The crucial trick is that investors need to avoid being treated as a trade or service business. If that is achieved, rental income and capital gains will be exempt from German Trade Tax of around 15 %. In effect, such Trade Tax exempt investment income would then only be subject to the 15.825 % Corporate Income Tax mentioned above.
Given the drastic tax difference between trading income (≈30 %) and investment income (≈15 %) anyone can imagine that Germany’s tax authorities are not very relaxed in conceding investment income. Quite the contrary, the taxman is more than happy to take advantage of the most minimal "technicalities" of the property investment which may trigger trading type income. A good example is a recent case in which the investor not only rented out real property for EUR 13.000 per month but also movable property for EUR 230 per month. The Supreme Tax Court held that the lease of movable property constitutes trade income
and that the investor is thus treated as trader making him subject to Trade Tax on his entire income – including of course the rental income.
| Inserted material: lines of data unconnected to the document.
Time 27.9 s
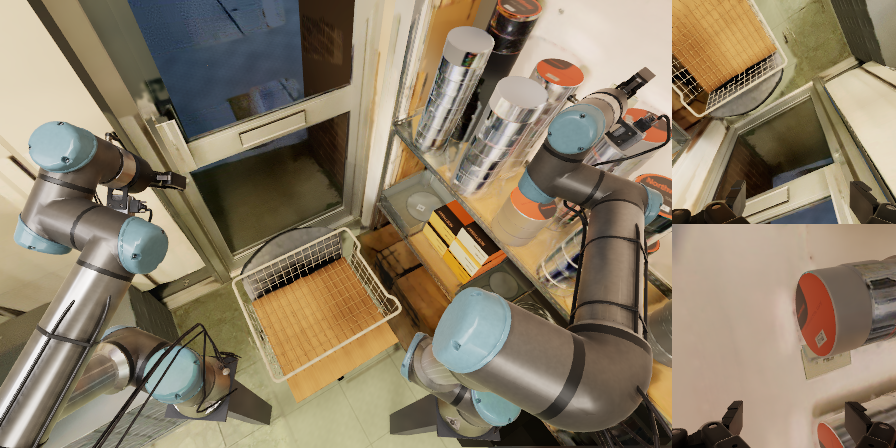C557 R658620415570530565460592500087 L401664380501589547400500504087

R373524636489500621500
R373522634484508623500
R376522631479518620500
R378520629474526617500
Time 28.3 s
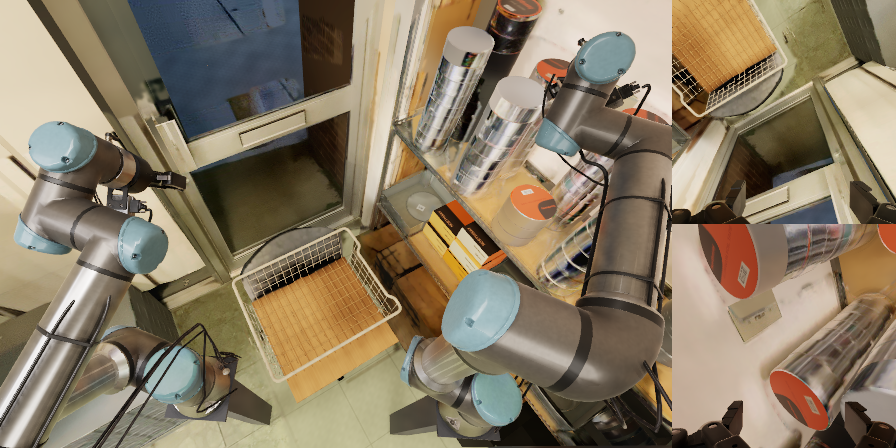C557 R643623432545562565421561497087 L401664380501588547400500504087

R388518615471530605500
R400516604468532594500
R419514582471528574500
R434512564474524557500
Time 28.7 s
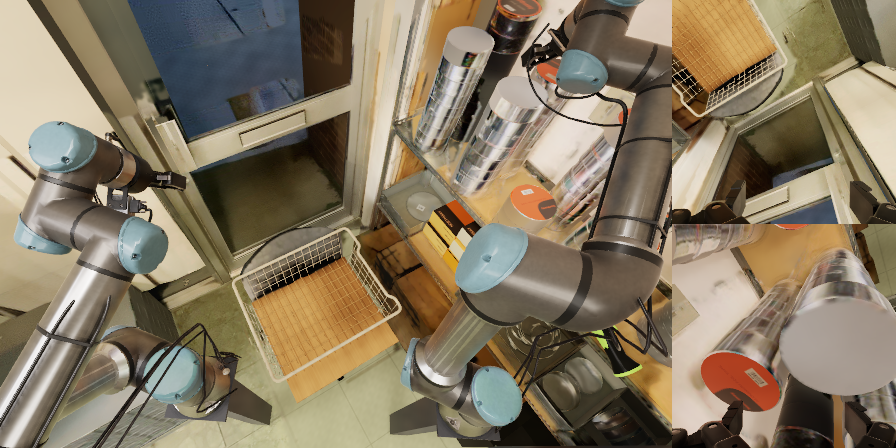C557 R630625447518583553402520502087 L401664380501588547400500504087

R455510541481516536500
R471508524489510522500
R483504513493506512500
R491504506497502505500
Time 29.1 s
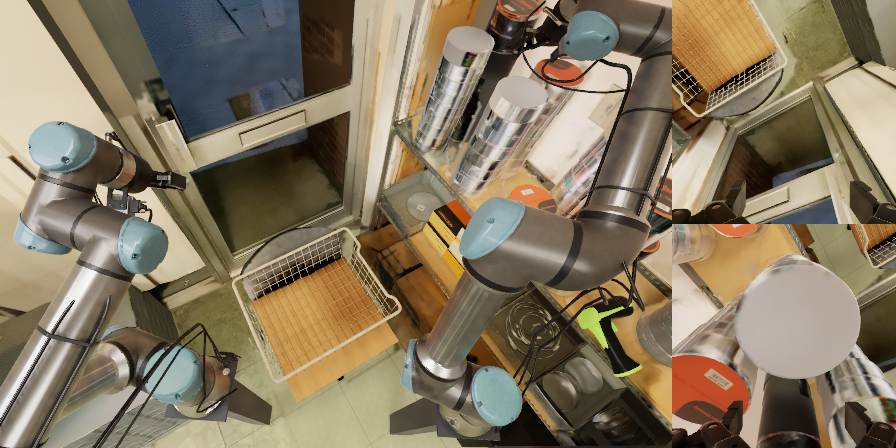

This case shows that avoiding such pitfalls is crucial to the low tax rate. The idea is to structure the investment with as many defence lines against trading income as possible. In this context, the following should be considered:
German or foreign acquisition entity ?
EU acquisition entities for example are protected by various EU legislation from discrimination in Germany. The same is true for taxation as EU entities enjoy tax treaty protection. In contrast, German entities are subject to any and all negative domestic tax changes – without any benefit of an EU or tax treaty protection. Thus, a foreign acquisition vehicle is typically preferred.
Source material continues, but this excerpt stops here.